In 2007, Patch was recognized with the Canadian Medical Association Medal of Honour (now called the Owen Adams Medal of Honour) – the highest honour given outside the medical profession in Canada – for his support of autism research and education.

== Recognition ==
- In 2012, Patch was awarded with an honorary Doctor of Laws degree from the University of Western Ontario. This degree acknowledged his achievements as a fitness entrepreneur, as well as a community leader and supporter of autism research.

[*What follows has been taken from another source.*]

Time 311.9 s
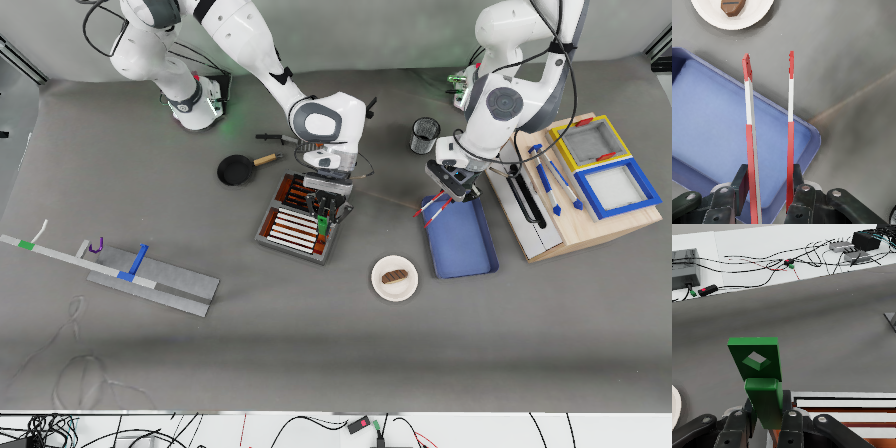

- Patch has been recognized as Canadian Venture Capital and Private Equity Association's Entrepreneur of the Year, as well as Canadian Business Magazine's Most Innovative CEO, and Ernst & Yonge's Entrepreneur of the Year.
- In 2015, GoodLife Fitness was recognized as one of Canada's Top 10 Corporate Cultures. In the same year, Patch was named Canada's Most Admired CEO – the first and only time a CEO and his company have received the award in the same year.
- Patch was selected for the 2019 Ontario Chamber of Commerce Lifetime Achievement Award, which is given to a proven achiever and strong contributor to Ontario's economy.
- In 2021, Patch was inducted into the Canadian Business Hall of Fame, joining 200 other notable and accomplished business leaders in Canada.